Tuesday, September 2, 2014

Container Disrupting or Complementing VM?

Virtual Machine (VM) is the first class object within contemporary enterprise data center.  There have been great debates on whether Container "marks the death knell for virtualization" or is at the peak of "Gartner Hype Cycle".



My former VMware colleague Kit Colbert posted an insightful and educational blog on why VM and Container are "better together".  I very much agree with Kit that VM technology is complementing Container technology for now in many use cases, especially for those users who want to enjoy a cutting edge technology without sacrificing enterprise grade manageability/security/ecosystem.

However the billion question still remains -- whether in the long run Container could disrupt VM within Data Center?

Let's first look at VM vs. Windows, as they were "better together" but things have changed significantly.
  • A decade ago, Windows had quite comprehensive management story and far more better IHV/ISV ecosystem; VM/Hypervisor world offered little more than a "cool technology".   VM and Windows were "better together" because majority of the workloads were Windows friendly and VM was a great "passenger seat" tool. 
  • A decade later, VM/Hypervisor has disrupted Windows Server by commanding the "driver seat" in Private Cloud build-up.  Hypervisor is now a strategic data center control point than a "cool technology".
I believe Container has the same potential to disrupt the VM in the next decade just like VM disrupted Windows.
  • From technology perspective, Container has the potential to offer far more computing efficiency and agility. For instance, a few early adopter hosting providers are seeing 10x more density/efficiency in their environment (VM is an overkill for the type of services they provide and VM is in the way to do optimal "bin packing"). 
  • From ecosystem perspective, Container land enjoys some unbelievable developer attention right now.  I was shocked to see 7,000 projects on dockers in less than a year, and that number is already way outdated by the time of this blog. I also see the industry started giving attention to bare metal provisioning (e.g., Project Ironic) too.
  • From enabling new/exciting use case perspective, Container has the potential to allow users to get the better part of both Bare Metal machines and Virtual Machines. VMs offer great mobility, portability, and agility to the server workload today, but applications have lost the direct control and optimal use of the hardware. If the Bare Metal based Container technology can offer the same mobility/portability/agility PLUS the same rich ISV/IHV ecosystem PLUS the fact the new mobile-cloud era applications can take great/real advantage of controlling the hardware directly, then the ubiquitous nature of VM can be challenged at that point.
Obviously a LOT is yet to happen to make the Container disruption closer to real and transform Container from a "cool technology" to an "turnkey solution", we cannot claim the certainty of this disruption at this point.

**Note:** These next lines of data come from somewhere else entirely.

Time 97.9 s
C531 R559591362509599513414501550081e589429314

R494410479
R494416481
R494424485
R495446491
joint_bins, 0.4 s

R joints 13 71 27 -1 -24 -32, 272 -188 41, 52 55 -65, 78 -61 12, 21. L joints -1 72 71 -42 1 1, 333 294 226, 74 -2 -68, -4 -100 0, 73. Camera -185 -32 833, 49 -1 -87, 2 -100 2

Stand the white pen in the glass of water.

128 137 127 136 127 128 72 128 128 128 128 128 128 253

The other night, my new friend Flo Leibert (CEO/Founder of Mesosphere) showed me his latest toy to help applications to easily specify real computing power needs (cycles, scheduling, locality, etc etc, rather than sandbagging big time in VM provisioning to compensate the virtualization indirection).   It is really hard for me to deny the amazing potential for the application focused Container technology to disrupt the x86 abstraction focused VM technology in the next decade with so much great work out of Docker, CoreOS, Mesosphsere...

The debate on Container will go on with or without my blog, but again the ultimate fate really depends on the execution of the Container industry next few years … :)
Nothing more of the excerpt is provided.